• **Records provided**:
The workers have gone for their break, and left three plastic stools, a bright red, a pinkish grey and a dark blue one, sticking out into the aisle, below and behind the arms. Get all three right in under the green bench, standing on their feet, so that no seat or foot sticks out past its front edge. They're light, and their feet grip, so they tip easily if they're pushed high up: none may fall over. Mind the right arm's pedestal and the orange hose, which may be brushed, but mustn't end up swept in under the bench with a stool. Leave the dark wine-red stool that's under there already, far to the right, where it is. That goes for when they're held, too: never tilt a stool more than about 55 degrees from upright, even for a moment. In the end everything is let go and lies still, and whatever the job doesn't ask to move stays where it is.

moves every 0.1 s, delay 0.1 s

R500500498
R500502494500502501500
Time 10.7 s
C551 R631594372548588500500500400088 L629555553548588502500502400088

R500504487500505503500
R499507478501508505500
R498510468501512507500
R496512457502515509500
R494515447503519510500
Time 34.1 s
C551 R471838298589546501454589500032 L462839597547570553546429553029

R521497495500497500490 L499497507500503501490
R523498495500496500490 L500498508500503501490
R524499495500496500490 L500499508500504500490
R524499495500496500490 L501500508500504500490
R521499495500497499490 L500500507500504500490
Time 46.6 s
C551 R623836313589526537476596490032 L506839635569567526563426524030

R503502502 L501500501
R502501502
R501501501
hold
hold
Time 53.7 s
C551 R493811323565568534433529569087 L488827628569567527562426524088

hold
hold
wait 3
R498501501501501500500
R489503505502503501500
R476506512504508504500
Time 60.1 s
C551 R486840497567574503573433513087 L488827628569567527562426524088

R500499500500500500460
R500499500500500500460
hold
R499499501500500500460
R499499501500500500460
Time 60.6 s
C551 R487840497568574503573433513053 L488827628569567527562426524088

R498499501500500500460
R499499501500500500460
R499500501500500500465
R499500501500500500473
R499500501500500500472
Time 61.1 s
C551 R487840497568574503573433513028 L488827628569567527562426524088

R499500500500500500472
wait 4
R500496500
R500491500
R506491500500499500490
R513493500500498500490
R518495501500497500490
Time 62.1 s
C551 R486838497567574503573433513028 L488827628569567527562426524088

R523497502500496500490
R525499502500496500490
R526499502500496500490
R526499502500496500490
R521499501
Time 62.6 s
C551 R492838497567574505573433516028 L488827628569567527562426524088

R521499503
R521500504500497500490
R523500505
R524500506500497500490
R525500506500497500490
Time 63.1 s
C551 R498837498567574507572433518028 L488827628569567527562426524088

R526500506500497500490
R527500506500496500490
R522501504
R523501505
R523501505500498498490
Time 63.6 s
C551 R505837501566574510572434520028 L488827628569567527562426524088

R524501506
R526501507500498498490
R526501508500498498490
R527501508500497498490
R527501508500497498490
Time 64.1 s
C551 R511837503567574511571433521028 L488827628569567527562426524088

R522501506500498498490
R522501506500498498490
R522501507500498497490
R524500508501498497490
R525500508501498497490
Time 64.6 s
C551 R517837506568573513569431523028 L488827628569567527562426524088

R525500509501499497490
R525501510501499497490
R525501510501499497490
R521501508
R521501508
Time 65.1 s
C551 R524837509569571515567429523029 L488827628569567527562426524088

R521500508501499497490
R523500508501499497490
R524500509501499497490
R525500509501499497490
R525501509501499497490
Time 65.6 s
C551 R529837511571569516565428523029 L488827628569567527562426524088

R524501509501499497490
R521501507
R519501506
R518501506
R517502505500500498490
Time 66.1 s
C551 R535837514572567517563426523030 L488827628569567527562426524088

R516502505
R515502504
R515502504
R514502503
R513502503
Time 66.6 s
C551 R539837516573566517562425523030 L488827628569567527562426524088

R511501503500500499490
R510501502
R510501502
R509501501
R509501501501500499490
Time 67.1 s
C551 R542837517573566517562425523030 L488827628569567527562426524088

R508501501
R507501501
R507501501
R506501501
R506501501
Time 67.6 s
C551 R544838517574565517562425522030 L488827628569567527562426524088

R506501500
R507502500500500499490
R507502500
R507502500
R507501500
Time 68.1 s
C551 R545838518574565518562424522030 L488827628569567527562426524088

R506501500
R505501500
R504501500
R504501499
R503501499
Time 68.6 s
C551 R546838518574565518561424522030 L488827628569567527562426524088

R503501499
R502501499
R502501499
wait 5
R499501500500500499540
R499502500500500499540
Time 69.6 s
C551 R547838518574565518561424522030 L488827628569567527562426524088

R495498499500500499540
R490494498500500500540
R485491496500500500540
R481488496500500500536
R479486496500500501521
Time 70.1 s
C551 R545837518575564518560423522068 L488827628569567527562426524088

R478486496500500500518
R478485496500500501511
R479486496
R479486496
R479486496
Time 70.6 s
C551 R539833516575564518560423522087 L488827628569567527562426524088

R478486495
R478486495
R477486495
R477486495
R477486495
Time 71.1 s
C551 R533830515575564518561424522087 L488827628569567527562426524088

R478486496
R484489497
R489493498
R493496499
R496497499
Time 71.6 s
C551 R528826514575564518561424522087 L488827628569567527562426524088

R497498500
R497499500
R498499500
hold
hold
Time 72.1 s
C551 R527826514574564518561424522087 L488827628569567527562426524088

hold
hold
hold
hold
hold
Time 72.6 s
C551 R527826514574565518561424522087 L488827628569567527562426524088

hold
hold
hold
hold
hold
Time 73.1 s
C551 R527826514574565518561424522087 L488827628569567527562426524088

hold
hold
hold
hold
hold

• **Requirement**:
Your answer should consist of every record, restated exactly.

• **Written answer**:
The workers have gone for their break, and left three plastic stools, a bright red, a pinkish grey and a dark blue one, sticking out into the aisle, below and behind the arms. Get all three right in under the green bench, standing on their feet, so that no seat or foot sticks out past its front edge. They're light, and their feet grip, so they tip easily if they're pushed high up: none may fall over. Mind the right arm's pedestal and the orange hose, which may be brushed, but mustn't end up swept in under the bench with a stool. Leave the dark wine-red stool that's under there already, far to the right, where it is. That goes for when they're held, too: never tilt a stool more than about 55 degrees from upright, even for a moment. In the end everything is let go and lies still, and whatever the job doesn't ask to move stays where it is.

moves every 0.1 s, delay 0.1 s

R500500498
R500502494500502501500
Time 10.7 s
C551 R631594372548588500500500400088 L629555553548588502500502400088

R500504487500505503500
R499507478501508505500
R498510468501512507500
R496512457502515509500
R494515447503519510500
Time 34.1 s
C551 R471838298589546501454589500032 L462839597547570553546429553029

R521497495500497500490 L499497507500503501490
R523498495500496500490 L500498508500503501490
R524499495500496500490 L500499508500504500490
R524499495500496500490 L501500508500504500490
R521499495500497499490 L500500507500504500490
Time 46.6 s
C551 R623836313589526537476596490032 L506839635569567526563426524030

R503502502 L501500501
R502501502
R501501501
hold
hold
Time 53.7 s
C551 R493811323565568534433529569087 L488827628569567527562426524088

hold
hold
wait 3
R498501501501501500500
R489503505502503501500
R476506512504508504500
Time 60.1 s
C551 R486840497567574503573433513087 L488827628569567527562426524088

R500499500500500500460
R500499500500500500460
hold
R499499501500500500460
R499499501500500500460
Time 60.6 s
C551 R487840497568574503573433513053 L488827628569567527562426524088

R498499501500500500460
R499499501500500500460
R499500501500500500465
R499500501500500500473
R499500501500500500472
Time 61.1 s
C551 R487840497568574503573433513028 L488827628569567527562426524088

R499500500500500500472
wait 4
R500496500
R500491500
R506491500500499500490
R513493500500498500490
R518495501500497500490
Time 62.1 s
C551 R486838497567574503573433513028 L488827628569567527562426524088

R523497502500496500490
R525499502500496500490
R526499502500496500490
R526499502500496500490
R521499501
Time 62.6 s
C551 R492838497567574505573433516028 L488827628569567527562426524088

R521499503
R521500504500497500490
R523500505
R524500506500497500490
R525500506500497500490
Time 63.1 s
C551 R498837498567574507572433518028 L488827628569567527562426524088

R526500506500497500490
R527500506500496500490
R522501504
R523501505
R523501505500498498490
Time 63.6 s
C551 R505837501566574510572434520028 L488827628569567527562426524088

R524501506
R526501507500498498490
R526501508500498498490
R527501508500497498490
R527501508500497498490
Time 64.1 s
C551 R511837503567574511571433521028 L488827628569567527562426524088

R522501506500498498490
R522501506500498498490
R522501507500498497490
R524500508501498497490
R525500508501498497490
Time 64.6 s
C551 R517837506568573513569431523028 L488827628569567527562426524088

R525500509501499497490
R525501510501499497490
R525501510501499497490
R521501508
R521501508
Time 65.1 s
C551 R524837509569571515567429523029 L488827628569567527562426524088

R521500508501499497490
R523500508501499497490
R524500509501499497490
R525500509501499497490
R525501509501499497490
Time 65.6 s
C551 R529837511571569516565428523029 L488827628569567527562426524088

R524501509501499497490
R521501507
R519501506
R518501506
R517502505500500498490
Time 66.1 s
C551 R535837514572567517563426523030 L488827628569567527562426524088

R516502505
R515502504
R515502504
R514502503
R513502503
Time 66.6 s
C551 R539837516573566517562425523030 L488827628569567527562426524088

R511501503500500499490
R510501502
R510501502
R509501501
R509501501501500499490
Time 67.1 s
C551 R542837517573566517562425523030 L488827628569567527562426524088

R508501501
R507501501
R507501501
R506501501
R506501501
Time 67.6 s
C551 R544838517574565517562425522030 L488827628569567527562426524088

R506501500
R507502500500500499490
R507502500
R507502500
R507501500
Time 68.1 s
C551 R545838518574565518562424522030 L488827628569567527562426524088

R506501500
R505501500
R504501500
R504501499
R503501499
Time 68.6 s
C551 R546838518574565518561424522030 L488827628569567527562426524088

R503501499
R502501499
R502501499
wait 5
R499501500500500499540
R499502500500500499540
Time 69.6 s
C551 R547838518574565518561424522030 L488827628569567527562426524088

R495498499500500499540
R490494498500500500540
R485491496500500500540
R481488496500500500536
R479486496500500501521
Time 70.1 s
C551 R545837518575564518560423522068 L488827628569567527562426524088

R478486496500500500518
R478485496500500501511
R479486496
R479486496
R479486496
Time 70.6 s
C551 R539833516575564518560423522087 L488827628569567527562426524088

R478486495
R478486495
R477486495
R477486495
R477486495
Time 71.1 s
C551 R533830515575564518561424522087 L488827628569567527562426524088

R478486496
R484489497
R489493498
R493496499
R496497499
Time 71.6 s
C551 R528826514575564518561424522087 L488827628569567527562426524088

R497498500
R497499500
R498499500
hold
hold
Time 72.1 s
C551 R527826514574564518561424522087 L488827628569567527562426524088

hold
hold
hold
hold
hold
Time 72.6 s
C551 R527826514574565518561424522087 L488827628569567527562426524088

hold
hold
hold
hold
hold
Time 73.1 s
C551 R527826514574565518561424522087 L488827628569567527562426524088

hold
hold
hold
hold
hold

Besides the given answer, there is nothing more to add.